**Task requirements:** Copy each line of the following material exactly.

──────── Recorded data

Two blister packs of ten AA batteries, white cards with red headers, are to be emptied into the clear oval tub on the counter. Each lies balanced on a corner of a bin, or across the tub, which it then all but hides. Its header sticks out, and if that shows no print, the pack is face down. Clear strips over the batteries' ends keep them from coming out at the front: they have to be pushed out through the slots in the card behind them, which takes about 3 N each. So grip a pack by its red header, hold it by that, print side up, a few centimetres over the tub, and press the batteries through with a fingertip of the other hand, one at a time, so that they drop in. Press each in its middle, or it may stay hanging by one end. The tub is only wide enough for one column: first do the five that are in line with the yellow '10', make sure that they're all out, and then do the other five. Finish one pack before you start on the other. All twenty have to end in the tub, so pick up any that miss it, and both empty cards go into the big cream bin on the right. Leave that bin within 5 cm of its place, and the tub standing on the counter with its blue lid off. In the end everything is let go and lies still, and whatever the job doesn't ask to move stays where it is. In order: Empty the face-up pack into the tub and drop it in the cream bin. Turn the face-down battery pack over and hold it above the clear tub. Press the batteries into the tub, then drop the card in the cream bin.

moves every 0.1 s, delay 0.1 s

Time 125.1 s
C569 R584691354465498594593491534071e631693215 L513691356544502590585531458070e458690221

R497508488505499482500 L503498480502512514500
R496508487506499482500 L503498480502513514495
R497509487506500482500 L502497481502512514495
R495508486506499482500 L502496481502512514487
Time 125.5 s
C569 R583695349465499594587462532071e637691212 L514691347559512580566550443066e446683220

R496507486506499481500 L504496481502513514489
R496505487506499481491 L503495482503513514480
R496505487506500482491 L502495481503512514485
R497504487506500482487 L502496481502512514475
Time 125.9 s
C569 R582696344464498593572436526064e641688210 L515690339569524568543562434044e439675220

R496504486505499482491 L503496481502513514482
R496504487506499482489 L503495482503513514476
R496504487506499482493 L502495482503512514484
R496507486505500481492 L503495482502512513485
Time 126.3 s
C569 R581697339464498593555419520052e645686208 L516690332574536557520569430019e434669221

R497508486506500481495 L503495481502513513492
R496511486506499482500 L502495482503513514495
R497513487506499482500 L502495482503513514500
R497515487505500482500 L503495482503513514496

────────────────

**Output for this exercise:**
Two blister packs of ten AA batteries, white cards with red headers, are to be emptied into the clear oval tub on the counter. Each lies balanced on a corner of a bin, or across the tub, which it then all but hides. Its header sticks out, and if that shows no print, the pack is face down. Clear strips over the batteries' ends keep them from coming out at the front: they have to be pushed out through the slots in the card behind them, which takes about 3 N each. So grip a pack by its red header, hold it by that, print side up, a few centimetres over the tub, and press the batteries through with a fingertip of the other hand, one at a time, so that they drop in. Press each in its middle, or it may stay hanging by one end. The tub is only wide enough for one column: first do the five that are in line with the yellow '10', make sure that they're all out, and then do the other five. Finish one pack before you start on the other. All twenty have to end in the tub, so pick up any that miss it, and both empty cards go into the big cream bin on the right. Leave that bin within 5 cm of its place, and the tub standing on the counter with its blue lid off. In the end everything is let go and lies still, and whatever the job doesn't ask to move stays where it is. In order: Empty the face-up pack into the tub and drop it in the cream bin. Turn the face-down battery pack over and hold it above the clear tub. Press the batteries into the tub, then drop the card in the cream bin.

moves every 0.1 s, delay 0.1 s

Time 125.1 s
C569 R584691354465498594593491534071e631693215 L513691356544502590585531458070e458690221

R497508488505499482500 L503498480502512514500
R496508487506499482500 L503498480502513514495
R497509487506500482500 L502497481502512514495
R495508486506499482500 L502496481502512514487
Time 125.5 s
C569 R583695349465499594587462532071e637691212 L514691347559512580566550443066e446683220

R496507486506499481500 L504496481502513514489
R496505487506499481491 L503495482503513514480
R496505487506500482491 L502495481503512514485
R497504487506500482487 L502496481502512514475
Time 125.9 s
C569 R582696344464498593572436526064e641688210 L515690339569524568543562434044e439675220

R496504486505499482491 L503496481502513514482
R496504487506499482489 L503495482503513514476
R496504487506499482493 L502495482503512514484
R496507486505500481492 L503495482502512513485
Time 126.3 s
C569 R581697339464498593555419520052e645686208 L516690332574536557520569430019e434669221

R497508486506500481495 L503495481502513513492
R496511486506499482500 L502495482503513514495
R497513487506499482500 L502495482503513514500
R497515487505500482500 L503495482503513514496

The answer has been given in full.